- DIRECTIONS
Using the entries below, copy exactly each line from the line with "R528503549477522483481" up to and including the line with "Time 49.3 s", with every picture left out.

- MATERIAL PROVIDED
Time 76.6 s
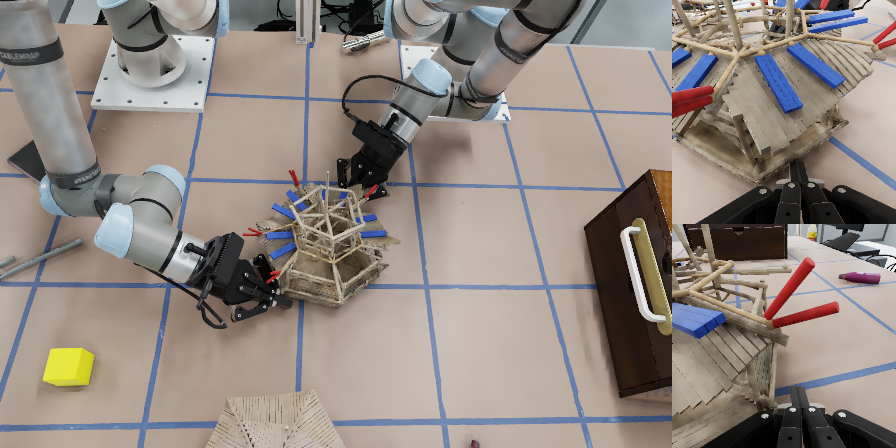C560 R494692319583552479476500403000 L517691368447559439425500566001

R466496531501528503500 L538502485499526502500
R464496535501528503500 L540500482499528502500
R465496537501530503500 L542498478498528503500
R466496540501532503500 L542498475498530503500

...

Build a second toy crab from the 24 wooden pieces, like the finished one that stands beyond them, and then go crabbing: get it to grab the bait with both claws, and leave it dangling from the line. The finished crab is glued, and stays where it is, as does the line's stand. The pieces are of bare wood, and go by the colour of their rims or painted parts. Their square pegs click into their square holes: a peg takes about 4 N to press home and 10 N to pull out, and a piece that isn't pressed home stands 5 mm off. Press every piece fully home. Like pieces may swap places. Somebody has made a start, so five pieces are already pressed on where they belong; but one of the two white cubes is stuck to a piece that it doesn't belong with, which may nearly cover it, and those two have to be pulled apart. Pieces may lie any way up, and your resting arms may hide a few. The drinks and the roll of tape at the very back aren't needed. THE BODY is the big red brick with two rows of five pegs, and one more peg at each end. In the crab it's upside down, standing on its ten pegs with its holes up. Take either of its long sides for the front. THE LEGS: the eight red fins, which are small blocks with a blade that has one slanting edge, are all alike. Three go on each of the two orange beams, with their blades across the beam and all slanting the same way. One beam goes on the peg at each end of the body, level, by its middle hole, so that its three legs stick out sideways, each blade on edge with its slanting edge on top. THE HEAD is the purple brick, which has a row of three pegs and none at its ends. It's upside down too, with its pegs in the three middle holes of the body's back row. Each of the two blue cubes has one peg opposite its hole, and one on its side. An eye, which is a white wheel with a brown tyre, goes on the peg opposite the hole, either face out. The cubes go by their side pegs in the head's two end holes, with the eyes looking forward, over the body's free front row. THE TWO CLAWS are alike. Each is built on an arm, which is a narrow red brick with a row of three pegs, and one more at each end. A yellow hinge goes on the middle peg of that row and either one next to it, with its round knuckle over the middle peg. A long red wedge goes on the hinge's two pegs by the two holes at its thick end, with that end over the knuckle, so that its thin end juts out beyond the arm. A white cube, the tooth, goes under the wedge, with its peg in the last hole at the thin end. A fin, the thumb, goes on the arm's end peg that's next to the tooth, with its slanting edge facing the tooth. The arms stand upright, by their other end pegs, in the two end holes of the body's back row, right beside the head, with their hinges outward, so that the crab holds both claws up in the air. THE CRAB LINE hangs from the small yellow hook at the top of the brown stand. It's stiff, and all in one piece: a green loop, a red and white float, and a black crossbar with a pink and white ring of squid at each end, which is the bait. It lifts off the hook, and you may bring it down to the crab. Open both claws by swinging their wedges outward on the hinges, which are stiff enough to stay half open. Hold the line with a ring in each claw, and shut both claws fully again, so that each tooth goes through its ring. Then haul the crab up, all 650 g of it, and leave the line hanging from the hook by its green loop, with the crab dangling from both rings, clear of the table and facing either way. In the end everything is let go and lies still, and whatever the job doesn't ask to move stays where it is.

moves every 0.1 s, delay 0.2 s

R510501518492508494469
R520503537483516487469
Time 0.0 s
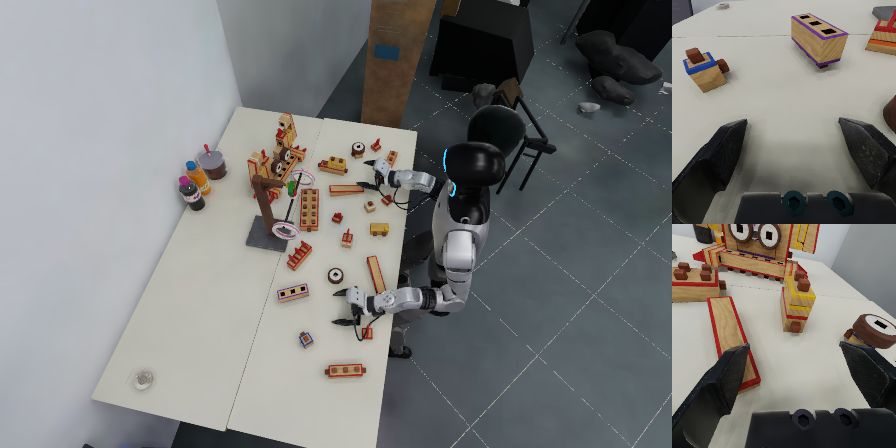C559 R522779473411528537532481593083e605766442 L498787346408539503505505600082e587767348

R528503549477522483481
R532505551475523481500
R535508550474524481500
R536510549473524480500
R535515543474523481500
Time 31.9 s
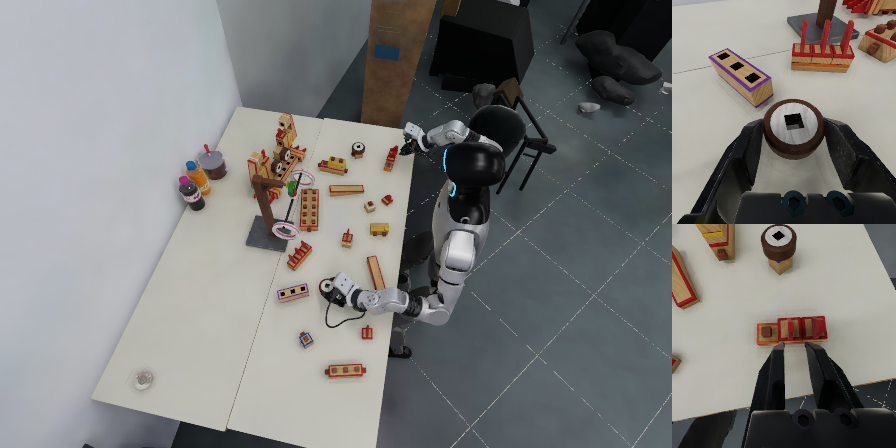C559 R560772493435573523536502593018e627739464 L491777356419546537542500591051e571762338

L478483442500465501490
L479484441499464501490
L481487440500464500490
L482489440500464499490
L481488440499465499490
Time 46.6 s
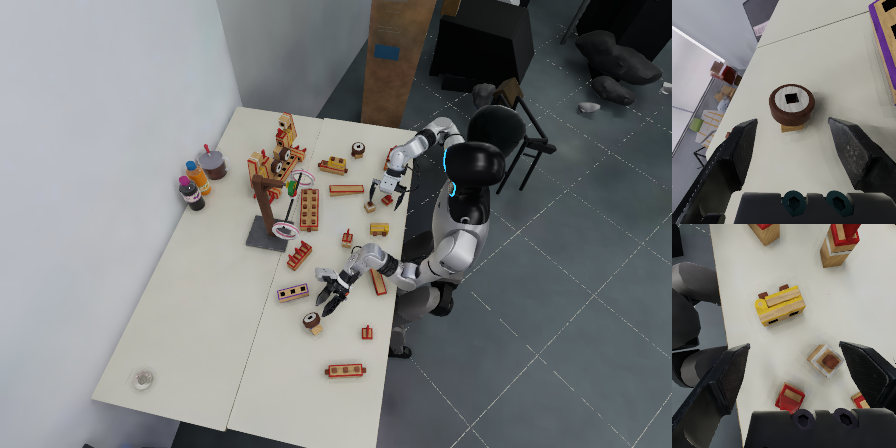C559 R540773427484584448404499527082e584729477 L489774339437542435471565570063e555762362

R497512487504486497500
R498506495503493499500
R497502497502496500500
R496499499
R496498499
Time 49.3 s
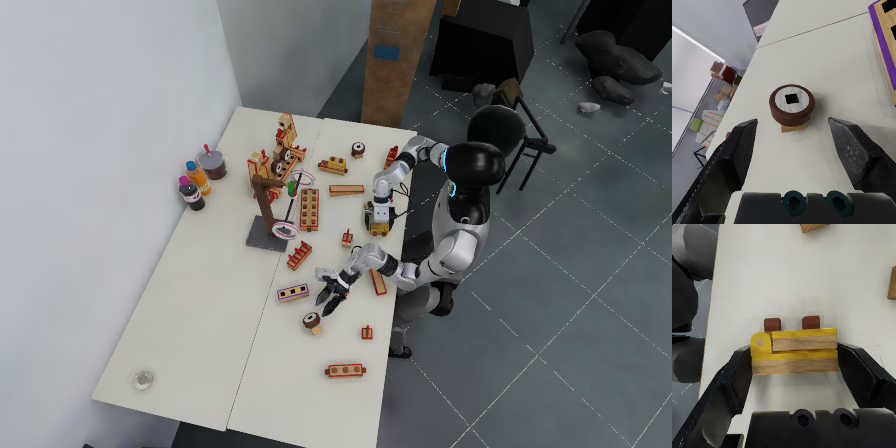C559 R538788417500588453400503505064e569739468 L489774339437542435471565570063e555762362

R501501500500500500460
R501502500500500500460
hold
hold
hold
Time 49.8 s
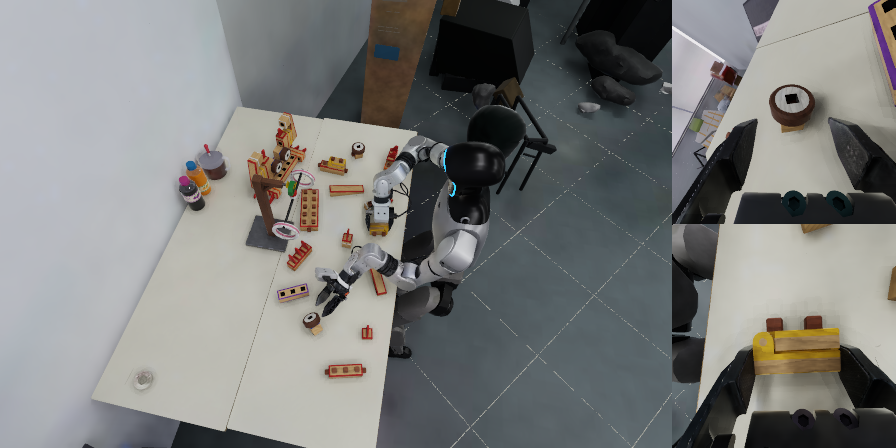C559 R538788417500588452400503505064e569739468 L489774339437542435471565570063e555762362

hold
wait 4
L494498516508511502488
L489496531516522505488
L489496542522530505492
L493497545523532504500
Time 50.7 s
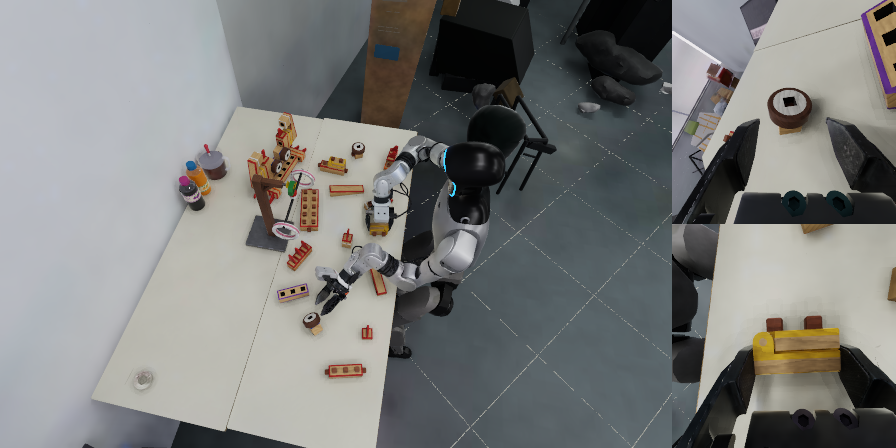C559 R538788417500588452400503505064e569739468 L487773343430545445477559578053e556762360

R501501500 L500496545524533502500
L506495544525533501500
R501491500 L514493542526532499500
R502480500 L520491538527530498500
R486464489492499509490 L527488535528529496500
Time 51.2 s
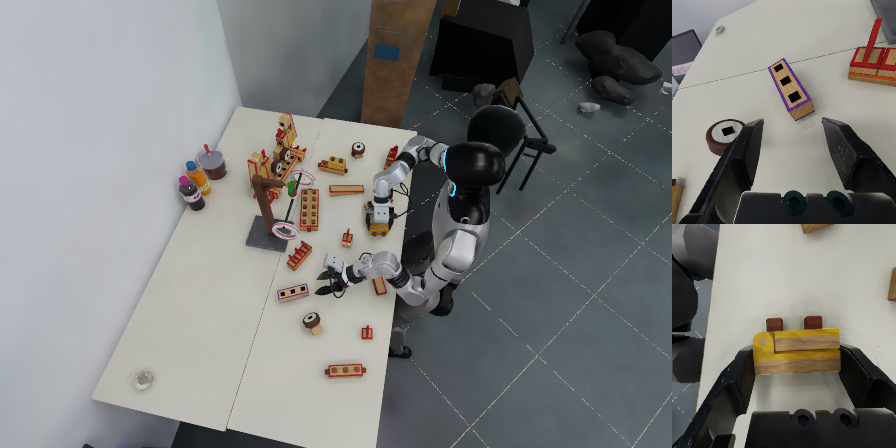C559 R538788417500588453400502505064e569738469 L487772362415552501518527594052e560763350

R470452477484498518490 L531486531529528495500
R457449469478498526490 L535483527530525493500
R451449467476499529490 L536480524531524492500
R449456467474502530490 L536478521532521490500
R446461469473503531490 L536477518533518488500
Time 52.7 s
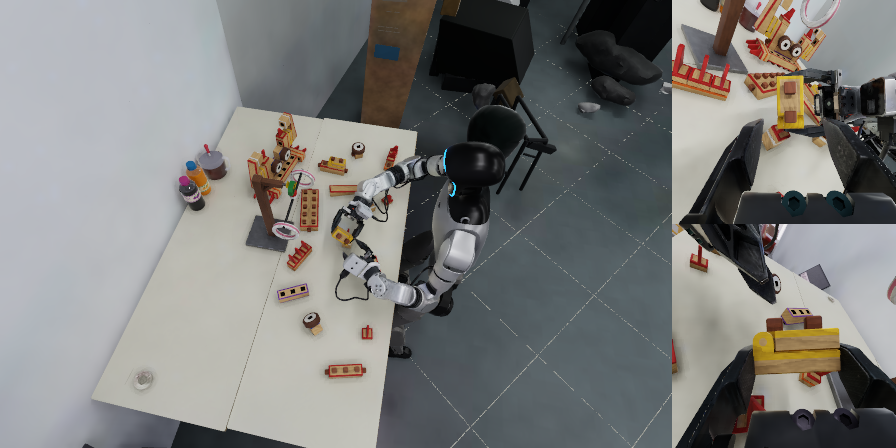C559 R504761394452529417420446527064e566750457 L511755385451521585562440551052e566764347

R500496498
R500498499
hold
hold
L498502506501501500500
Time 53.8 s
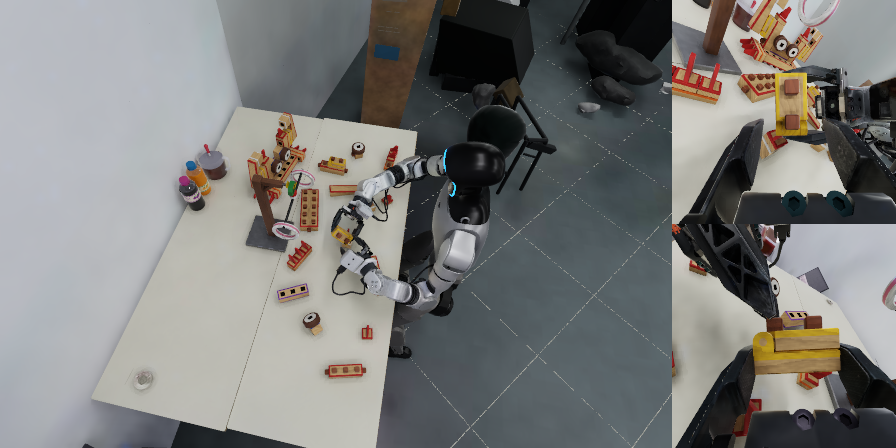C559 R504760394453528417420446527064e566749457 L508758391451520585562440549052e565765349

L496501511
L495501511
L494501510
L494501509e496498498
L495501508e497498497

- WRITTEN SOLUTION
R528503549477522483481
R532505551475523481500
R535508550474524481500
R536510549473524480500
R535515543474523481500
Time 31.9 s
C559 R560772493435573523536502593018e627739464 L491777356419546537542500591051e571762338

L478483442500465501490
L479484441499464501490
L481487440500464500490
L482489440500464499490
L481488440499465499490
Time 46.6 s
C559 R540773427484584448404499527082e584729477 L489774339437542435471565570063e555762362

R497512487504486497500
R498506495503493499500
R497502497502496500500
R496499499
R496498499
Time 49.3 s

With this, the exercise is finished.